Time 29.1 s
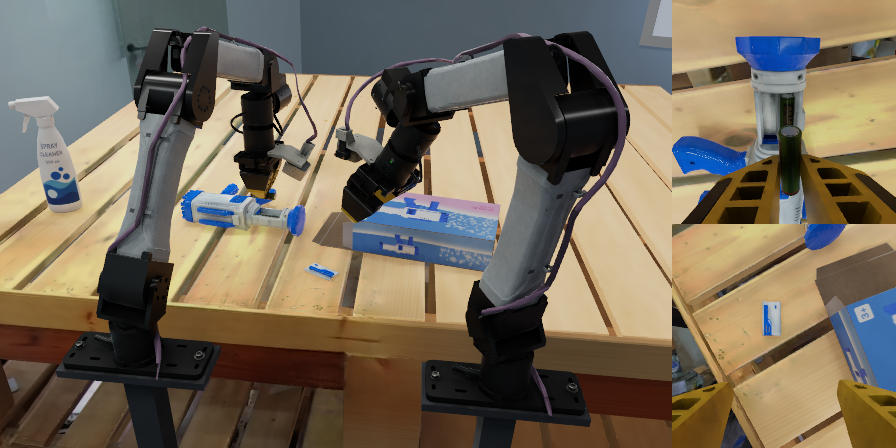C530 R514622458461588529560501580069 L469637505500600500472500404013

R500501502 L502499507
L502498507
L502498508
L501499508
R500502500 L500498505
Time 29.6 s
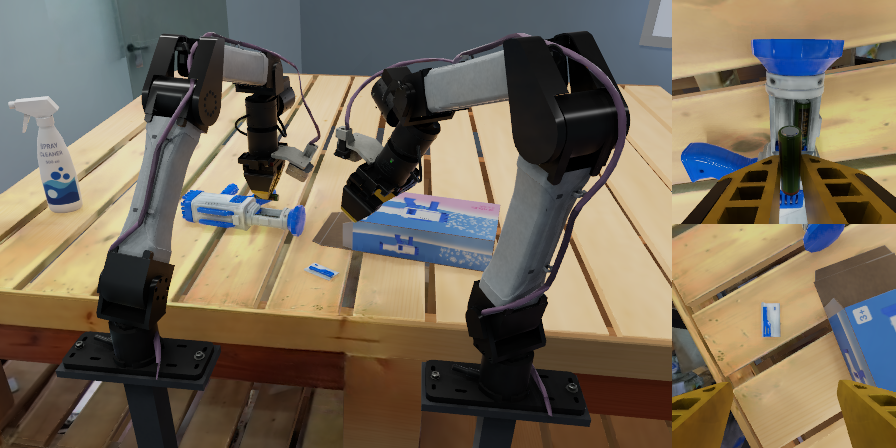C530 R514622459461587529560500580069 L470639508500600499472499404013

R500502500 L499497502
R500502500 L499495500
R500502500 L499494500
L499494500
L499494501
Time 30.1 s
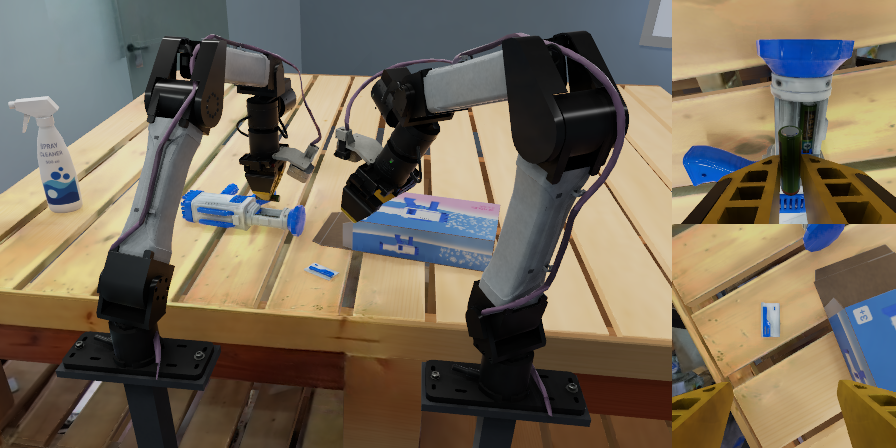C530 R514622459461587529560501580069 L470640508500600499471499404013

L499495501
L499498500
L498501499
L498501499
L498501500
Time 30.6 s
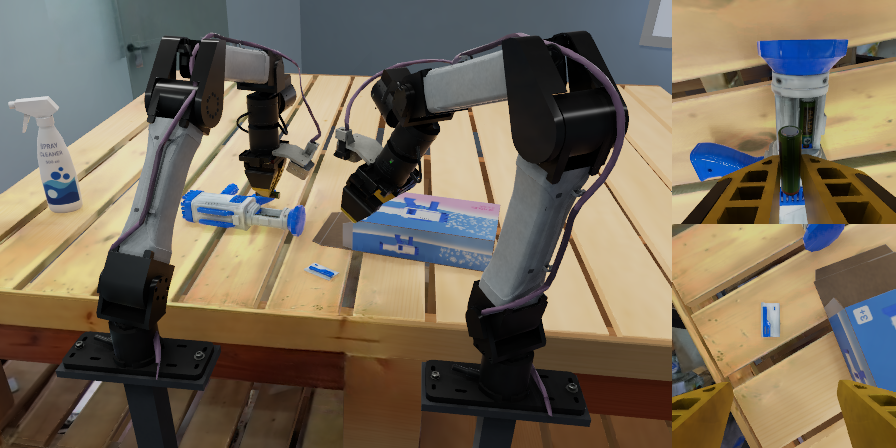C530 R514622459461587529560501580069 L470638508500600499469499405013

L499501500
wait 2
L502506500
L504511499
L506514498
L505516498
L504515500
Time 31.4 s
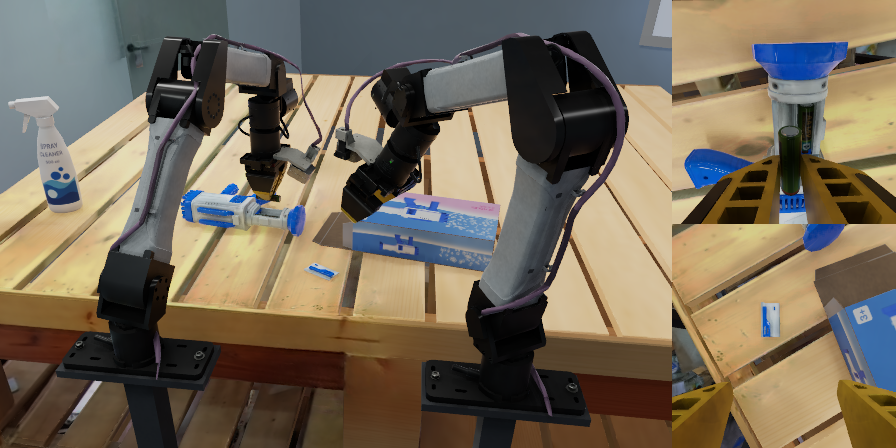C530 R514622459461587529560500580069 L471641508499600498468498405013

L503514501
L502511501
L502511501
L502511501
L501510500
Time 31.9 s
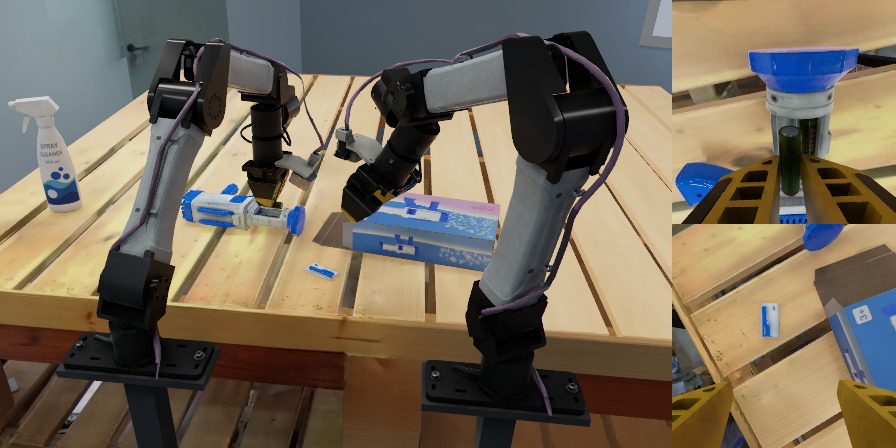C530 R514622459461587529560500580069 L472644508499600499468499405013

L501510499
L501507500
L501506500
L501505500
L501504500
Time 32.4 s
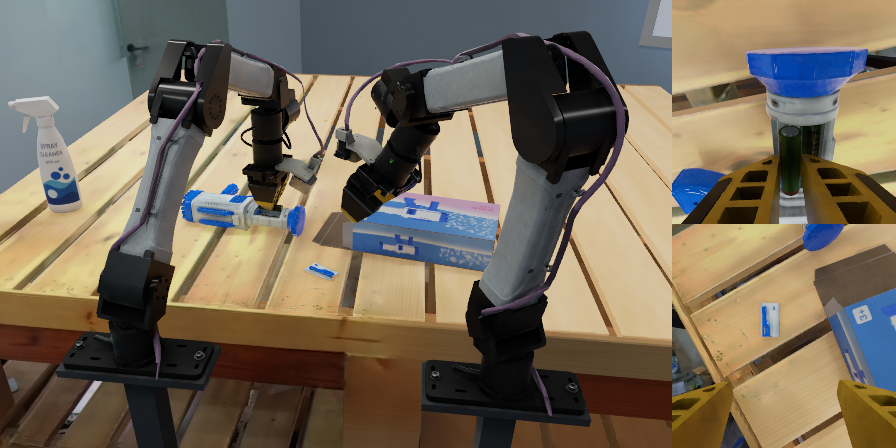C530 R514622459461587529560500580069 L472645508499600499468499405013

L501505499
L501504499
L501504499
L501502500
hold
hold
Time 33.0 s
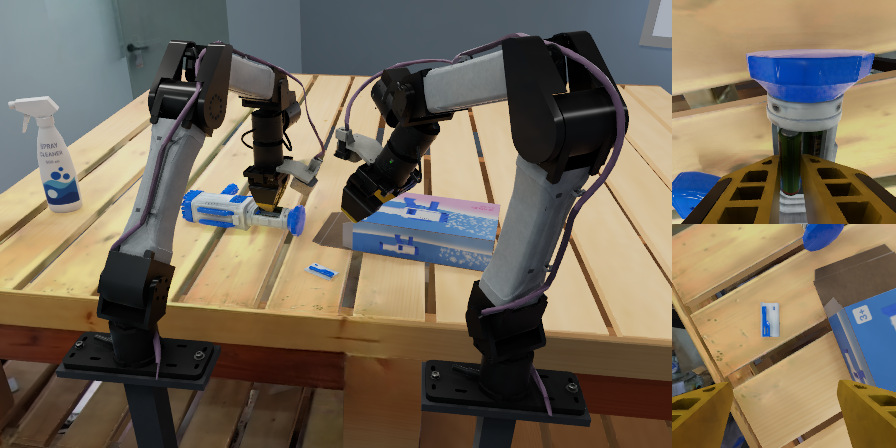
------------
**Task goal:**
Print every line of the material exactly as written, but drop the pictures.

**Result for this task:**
Time 29.1 s
C530 R514622458461588529560501580069 L469637505500600500472500404013

R500501502 L502499507
L502498507
L502498508
L501499508
R500502500 L500498505
Time 29.6 s
C530 R514622459461587529560500580069 L470639508500600499472499404013

R500502500 L499497502
R500502500 L499495500
R500502500 L499494500
L499494500
L499494501
Time 30.1 s
C530 R514622459461587529560501580069 L470640508500600499471499404013

L499495501
L499498500
L498501499
L498501499
L498501500
Time 30.6 s
C530 R514622459461587529560501580069 L470638508500600499469499405013

L499501500
wait 2
L502506500
L504511499
L506514498
L505516498
L504515500
Time 31.4 s
C530 R514622459461587529560500580069 L471641508499600498468498405013

L503514501
L502511501
L502511501
L502511501
L501510500
Time 31.9 s
C530 R514622459461587529560500580069 L472644508499600499468499405013

L501510499
L501507500
L501506500
L501505500
L501504500
Time 32.4 s
C530 R514622459461587529560500580069 L472645508499600499468499405013

L501505499
L501504499
L501504499
L501502500
hold
hold
Time 33.0 s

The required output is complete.